The aggressive Kuryer editorials eventually put it at odds with Milwaukee Archbishop Sebastian Gebhard Messmer. In 1906, Archbishop Messmer and his allies funded an alternative paper, Nowiny Polskie, which was more sympathetic to the official positions of the church. The new paper received endorsement from the Milwaukee Archdiocese, as well as from Pope Pius X himself, as the proper source of news and opinion for Milwaukee's Polish community. Michał Kruszka was, of course, outraged.

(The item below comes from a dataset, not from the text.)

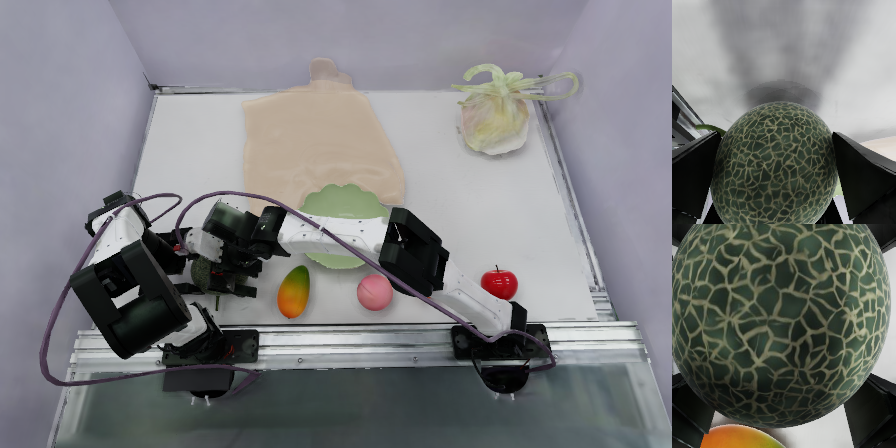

The battles between the two Polish-language papers became bitter and personal. The Kuryer attacked Nowinys editor Father Bolesaus Goral as a drunk and alluded to improper sexual conduct by the priest. The Kuryer began to refer to the paper as the Nowiny Niemiecki (German News), a reference to those who dominated the Catholic Church in Milwaukee. Polish priests sympathetic to the Nowiny blasted the Kuryer from the pulpit, and criticized Kruszka's decision to send his daughter to public, instead of Catholic, school. The Milwaukee Polish Church War was in full swing.

On February 12, 1912, in a pastoral letter, Archbishop Messmer declared that anyone reading the Kuryer or the Dziennik Narodowy, Kruszka's paper in Chicago, would be denied sacramental absolution for their sins: "Should any such Catholic dare to go to confession and communion without confessing or telling to the priest that they still read or subscribe to the papers mentioned, let them understand that … they commit horrible sacrilege."

Kruszka filed a lawsuit in Wisconsin courts stating that the Archdiocese had severely damaged his business financially by this order. He lost the suit as the courts ruled that: "Recommending to the members what they should read under pain of expulsion of church communion is within the jurisdiction of every pastor and prelate of every church."

With the appointment of Father Edward Kozłowski as Auxiliary Bishop in Milwaukee, the conflict between the Kuryer and Archdiocese eventually subsided. Despite the sanctions from the church, the Kuryer continued to outsell the Nowiny by a large margin.

The Kuryer continued to publish until its closure on September 23, 1962.